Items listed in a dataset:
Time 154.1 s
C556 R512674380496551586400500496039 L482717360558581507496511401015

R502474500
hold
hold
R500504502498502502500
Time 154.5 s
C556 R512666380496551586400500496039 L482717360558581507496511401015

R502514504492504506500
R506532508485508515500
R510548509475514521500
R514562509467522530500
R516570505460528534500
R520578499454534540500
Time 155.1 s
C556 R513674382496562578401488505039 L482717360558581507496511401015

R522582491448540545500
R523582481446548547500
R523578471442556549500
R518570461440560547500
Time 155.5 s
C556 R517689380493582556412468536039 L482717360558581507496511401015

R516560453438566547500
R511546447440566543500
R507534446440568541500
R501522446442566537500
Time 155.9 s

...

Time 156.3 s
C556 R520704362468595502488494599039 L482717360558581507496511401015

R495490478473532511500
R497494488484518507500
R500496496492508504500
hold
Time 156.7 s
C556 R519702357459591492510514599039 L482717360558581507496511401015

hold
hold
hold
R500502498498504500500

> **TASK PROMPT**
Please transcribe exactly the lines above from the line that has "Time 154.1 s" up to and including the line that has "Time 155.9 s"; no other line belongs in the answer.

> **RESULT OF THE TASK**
Time 154.1 s
C556 R512674380496551586400500496039 L482717360558581507496511401015

R502474500
hold
hold
R500504502498502502500
Time 154.5 s
C556 R512666380496551586400500496039 L482717360558581507496511401015

R502514504492504506500
R506532508485508515500
R510548509475514521500
R514562509467522530500
R516570505460528534500
R520578499454534540500
Time 155.1 s
C556 R513674382496562578401488505039 L482717360558581507496511401015

R522582491448540545500
R523582481446548547500
R523578471442556549500
R518570461440560547500
Time 155.5 s
C556 R517689380493582556412468536039 L482717360558581507496511401015

R516560453438566547500
R511546447440566543500
R507534446440568541500
R501522446442566537500
Time 155.9 s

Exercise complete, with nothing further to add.